The case made by plaintiff's evidence, supported by numerous witnesses, mainly passengers alighting from the car or waiting to board it for the return trip, fully warranted the jury in finding a failure of duty to furnish a safe place for alighting, and that this duty had not ended by termination of the relation of carrier and passenger at the time of the injury. In Willingham v. Birmingham Ry., L. & P. Co., 203 Ala. 351, 83 So. 95, the passenger had alighted in a safe place so far as under control of the carrier, and was going away from the car on a public street, when he was assaulted by defendant's motorman. There was no division of the court on the principle of law stated in the above excerpt. The majority opinion expressly differentiates the case from those presenting the duty to furnish a safe place for debarkation.

The duties of carrier to passenger are successive as well as concurrent. The duty to furnish a safe vehicle and to safely operate it ends when the passenger alights and clears the vehicle, no question of injury from subsequent movement arising; but the duty to provide a safe place for alighting arises when the occasion comes for use of such place. To say this duty is ended when the passenger alights and passes from the physical control of the carrier, is to say the duty ends when it begins--that there is no such duty. Here there were two concurring elements of the danger complained of, viz.: The place for alighting at an unusual point near a dangerous pitfall; and shutting off the lights so as to leave the passengers to make their way from the car in darkness. The place may not have been dangerous in open daylight, but, if rendered so by darkness, its selection raised the duty to give warning or to maintain lights for the like purpose. Both of these elements of danger being under the carrier's control, the duty to the passenger did not end until he had reasonable opportunity to pass beyond the zone of danger created by these conditions. So it matters not whether the passenger was invited to alight in darkness, or it was thereafter made dark by action of defendant's servants, unless the passenger had passed out of danger, or in the exercise of ordinary care would have so discovered the conditions as to avoid the same.

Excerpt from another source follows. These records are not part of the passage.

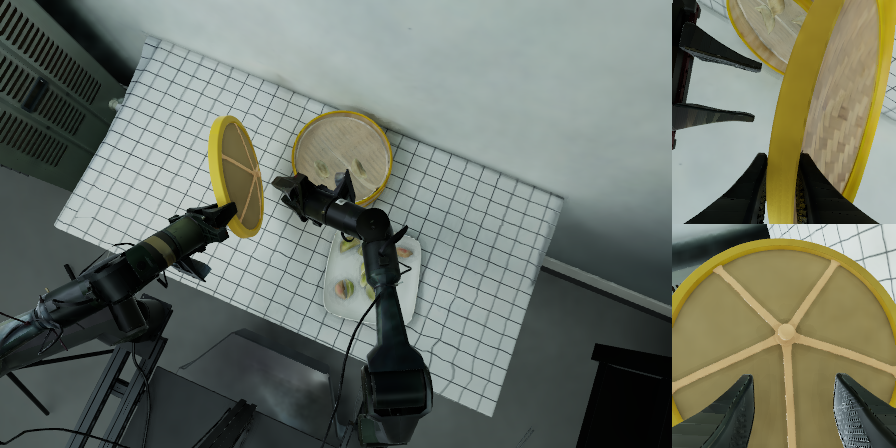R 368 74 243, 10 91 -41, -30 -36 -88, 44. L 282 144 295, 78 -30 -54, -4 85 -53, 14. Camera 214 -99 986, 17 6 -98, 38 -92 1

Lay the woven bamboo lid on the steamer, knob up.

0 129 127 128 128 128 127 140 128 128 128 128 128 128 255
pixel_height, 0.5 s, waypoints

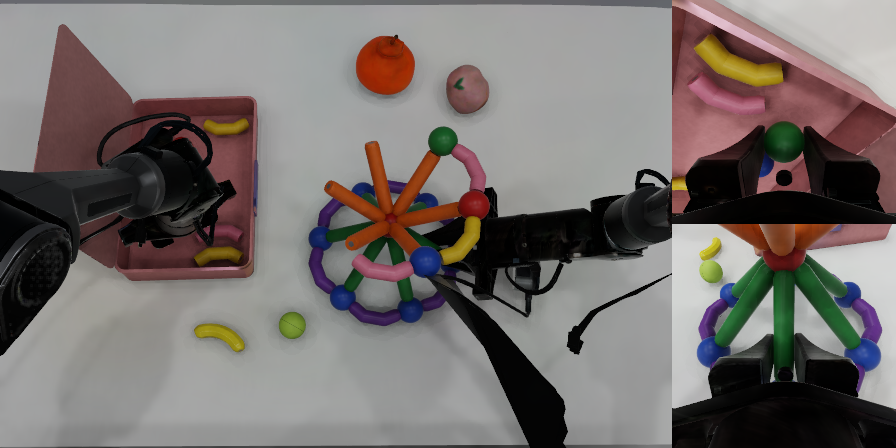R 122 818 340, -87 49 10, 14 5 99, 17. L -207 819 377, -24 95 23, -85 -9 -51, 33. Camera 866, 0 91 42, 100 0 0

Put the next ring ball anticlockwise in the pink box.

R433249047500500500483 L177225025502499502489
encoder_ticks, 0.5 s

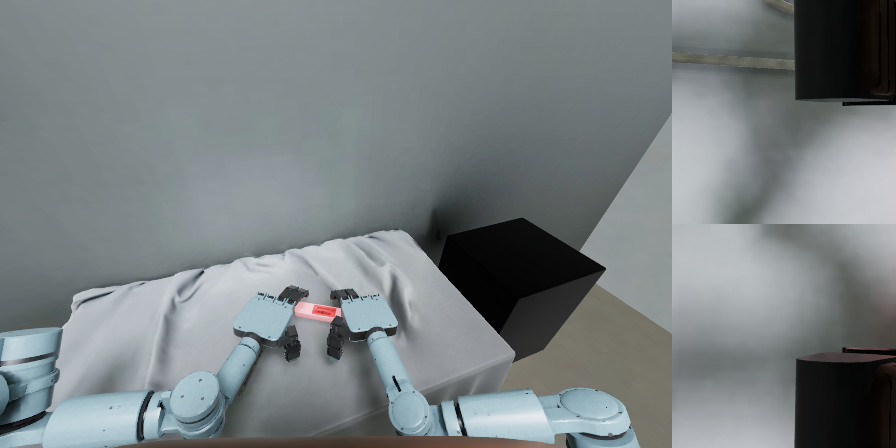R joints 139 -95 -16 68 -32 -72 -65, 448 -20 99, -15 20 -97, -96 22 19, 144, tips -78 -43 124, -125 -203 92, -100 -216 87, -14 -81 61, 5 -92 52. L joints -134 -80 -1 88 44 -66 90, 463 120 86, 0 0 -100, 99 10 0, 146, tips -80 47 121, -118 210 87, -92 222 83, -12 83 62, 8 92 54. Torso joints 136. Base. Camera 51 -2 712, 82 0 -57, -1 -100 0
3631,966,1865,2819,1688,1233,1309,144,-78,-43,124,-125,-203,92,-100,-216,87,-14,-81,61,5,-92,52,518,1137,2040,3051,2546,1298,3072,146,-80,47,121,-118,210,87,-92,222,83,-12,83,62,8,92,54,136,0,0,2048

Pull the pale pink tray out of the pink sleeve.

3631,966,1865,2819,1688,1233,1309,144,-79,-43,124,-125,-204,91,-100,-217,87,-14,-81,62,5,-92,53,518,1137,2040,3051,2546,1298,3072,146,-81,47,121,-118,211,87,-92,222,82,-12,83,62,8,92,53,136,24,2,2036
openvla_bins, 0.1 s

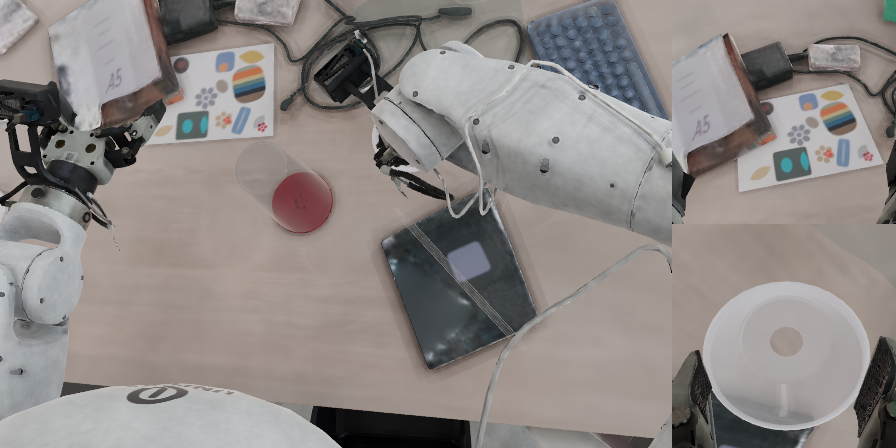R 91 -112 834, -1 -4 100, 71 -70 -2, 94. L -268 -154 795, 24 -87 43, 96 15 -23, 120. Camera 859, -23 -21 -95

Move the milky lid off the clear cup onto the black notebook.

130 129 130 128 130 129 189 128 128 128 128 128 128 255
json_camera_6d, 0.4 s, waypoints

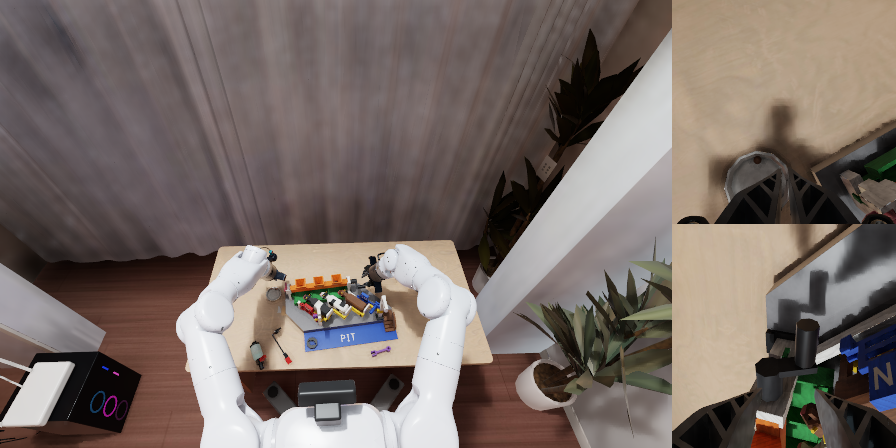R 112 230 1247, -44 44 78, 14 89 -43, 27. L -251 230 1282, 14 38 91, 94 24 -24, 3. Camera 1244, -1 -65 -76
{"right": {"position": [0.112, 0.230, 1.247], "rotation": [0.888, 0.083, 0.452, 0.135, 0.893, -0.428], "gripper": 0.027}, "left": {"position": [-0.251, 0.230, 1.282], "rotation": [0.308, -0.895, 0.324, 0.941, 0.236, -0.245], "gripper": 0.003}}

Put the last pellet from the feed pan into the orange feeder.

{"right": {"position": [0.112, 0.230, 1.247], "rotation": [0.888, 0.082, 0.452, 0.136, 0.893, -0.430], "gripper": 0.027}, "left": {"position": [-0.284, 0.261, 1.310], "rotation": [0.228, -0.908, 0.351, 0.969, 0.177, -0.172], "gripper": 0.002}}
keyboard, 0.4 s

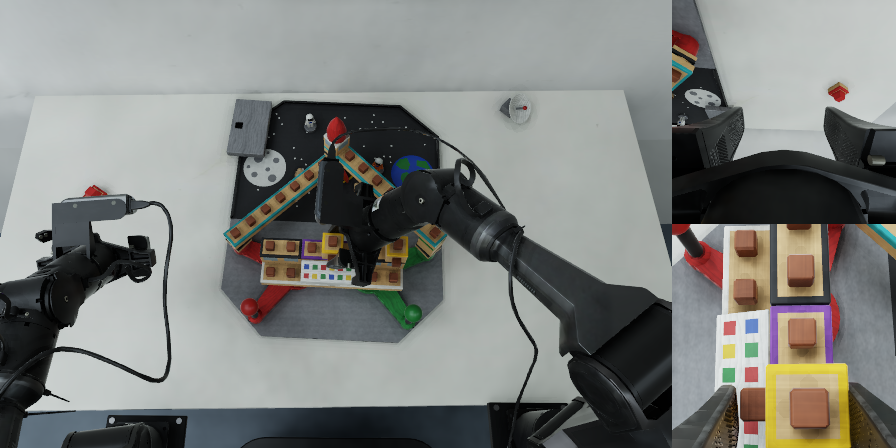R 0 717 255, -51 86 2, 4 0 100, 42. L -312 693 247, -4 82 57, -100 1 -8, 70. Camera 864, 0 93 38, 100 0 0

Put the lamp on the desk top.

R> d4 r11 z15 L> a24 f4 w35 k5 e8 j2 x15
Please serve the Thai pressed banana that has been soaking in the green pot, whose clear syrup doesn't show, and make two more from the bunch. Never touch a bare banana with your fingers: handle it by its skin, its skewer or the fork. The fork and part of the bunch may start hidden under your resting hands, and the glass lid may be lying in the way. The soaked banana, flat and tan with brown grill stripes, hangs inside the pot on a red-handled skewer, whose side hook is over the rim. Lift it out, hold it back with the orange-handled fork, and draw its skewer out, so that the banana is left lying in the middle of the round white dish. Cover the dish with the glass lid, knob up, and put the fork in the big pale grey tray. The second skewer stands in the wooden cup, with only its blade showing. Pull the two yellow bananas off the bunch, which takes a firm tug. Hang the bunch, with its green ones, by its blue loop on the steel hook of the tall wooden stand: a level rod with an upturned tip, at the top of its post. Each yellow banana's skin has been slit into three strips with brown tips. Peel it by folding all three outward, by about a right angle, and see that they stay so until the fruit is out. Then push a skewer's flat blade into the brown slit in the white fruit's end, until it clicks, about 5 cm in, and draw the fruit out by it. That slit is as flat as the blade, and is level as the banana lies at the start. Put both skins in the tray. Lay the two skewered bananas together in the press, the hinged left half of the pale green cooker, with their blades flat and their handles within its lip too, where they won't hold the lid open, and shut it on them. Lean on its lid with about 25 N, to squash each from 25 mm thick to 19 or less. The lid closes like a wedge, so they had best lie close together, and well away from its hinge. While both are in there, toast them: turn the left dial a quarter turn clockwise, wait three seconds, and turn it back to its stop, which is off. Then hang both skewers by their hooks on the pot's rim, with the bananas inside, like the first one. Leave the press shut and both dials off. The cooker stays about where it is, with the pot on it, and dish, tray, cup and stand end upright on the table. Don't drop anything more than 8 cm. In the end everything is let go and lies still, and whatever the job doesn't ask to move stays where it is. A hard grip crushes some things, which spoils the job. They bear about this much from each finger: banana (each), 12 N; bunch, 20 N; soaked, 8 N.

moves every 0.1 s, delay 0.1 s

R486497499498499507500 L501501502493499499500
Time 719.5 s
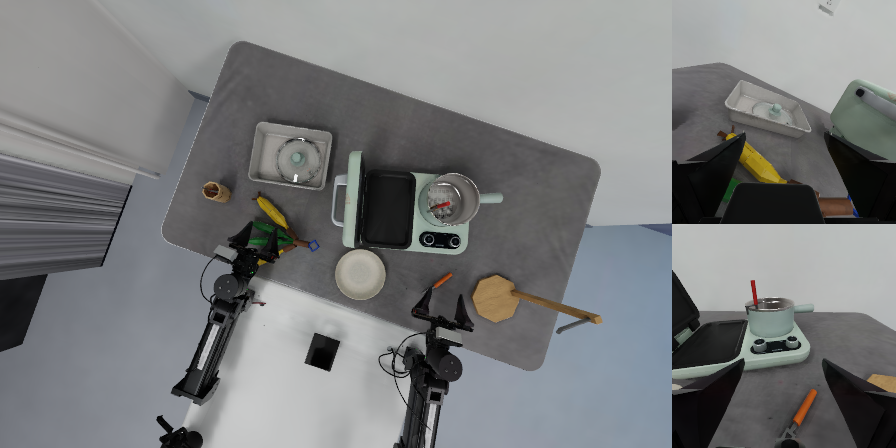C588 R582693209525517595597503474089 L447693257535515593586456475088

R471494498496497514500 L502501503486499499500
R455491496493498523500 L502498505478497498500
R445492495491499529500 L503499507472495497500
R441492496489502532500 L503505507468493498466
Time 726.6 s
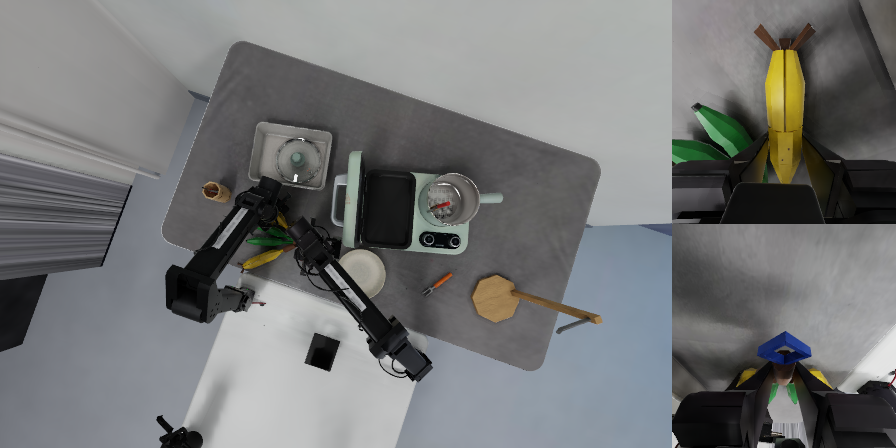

There was no error in refusal of the affirmative charge to defendant upon the view that the relation of carrier and passenger had terminated, nor in submitting that issue to the jury upon the conflicting evidence, with proper instructions. This, we think, the law of the case, without regard to any question of the passenger having received a transfer with the view of continuing passage on another car after crossing over the cut on the public bridge. Indeed, it does not seem that fact was material. A transfer is a mere ticket entitling the holder to resume passage. It does not necessarily carry a duty to look out for his personal safety during the interim. Thus, if defendant furnished a safe place to alight and go on his way to the bridge, there would be no duty to conserve his safety while on the public bridge, but it would be resumed when he again presented himself for passage.

Neither was the defendant due the affirmative charge on the plea of contributory negligence. Whether the deceased was under the influence of intoxicants at all, and, if so, whether to such extent as put him, by his voluntary act, in such condition that he failed to exercise that degree of care required under the circumstances, were issues wholly for the jury.